1. The Friends of Eddie Coyle, Higgins
2. The Digger’s Game, Higgins
3. Cogan’s Trade, Higgins
3a. The Talented Mr. Ripley, Patricia Highsmith
4. Late Rain, Lynn Kostoff
5. Pike, Benjamin Whitmer
6. Print the Legend, Craig McDonald
7. Cruel Poetry, Vicki Hendricks
8. The Long Fall, Lynn Kostoff
9. The Chieu Hoi Saloon, Michael Harris
10. The Dead Women of Juarez, Sam Hawken

Thanks again, Elizabeth … this was fun and very much appreciated.

– Charlie

Charlie Stella is a former window cleaner/word processor/knockaround guy. He left his knockaround life after meeting his wife (for whom he wrote his first published novel in an attempt to impress her). He s since written seven critically acclaimed crime novels about the New York City underworld that feature recurring characters on both sides of the law. To learn more about Charlie, visit his website.

4 Comments

  • Beth Garland

    August 3, 2012 - 10:33 AM

    Thanks for featuring Charlie. He’s a great writer, a great guy, and an even greater Italian.

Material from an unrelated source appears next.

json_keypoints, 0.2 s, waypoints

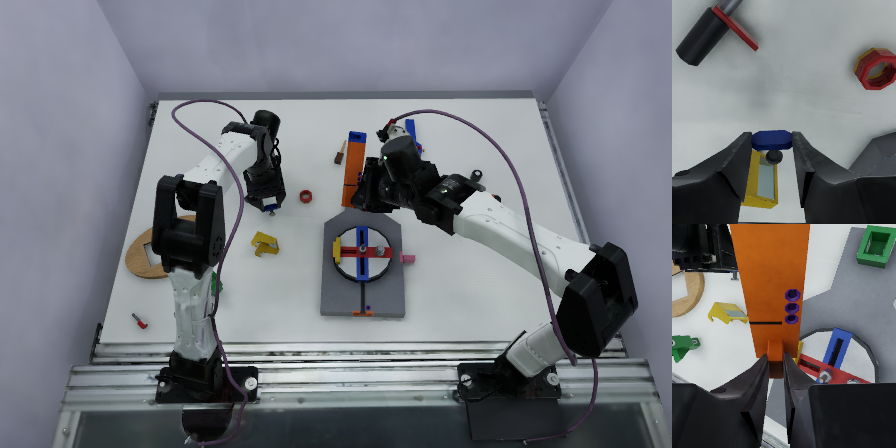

Appreciate the reading list, Charlie.

  • Charlie

    August 2, 2012 - 5:42 PM

    Rob, I’ll have to read her now (my phillistine side rears its ugly head again). I will read her for sure.

  • Rob Greene

    August 2, 2012 - 4:15 PM

    Charlie,

    How do you feel about Elizabeth George? She might fall more under “mystery,” I suppose. But “What Came Before He Shot Her” is most definitely from the bad guy POV.

  • Charlie

    August 2, 2012 - 1:41 PM

    Thanks again, Elizabeth … and in my whirlwind of stuff (work, school, Mom in the hospital, etc.), I did forget to mention the best upcoming writer I personally know of (although I think he’s been publishable for years now) is my co-hort at Stark House Press … Dana King. He’s the goods!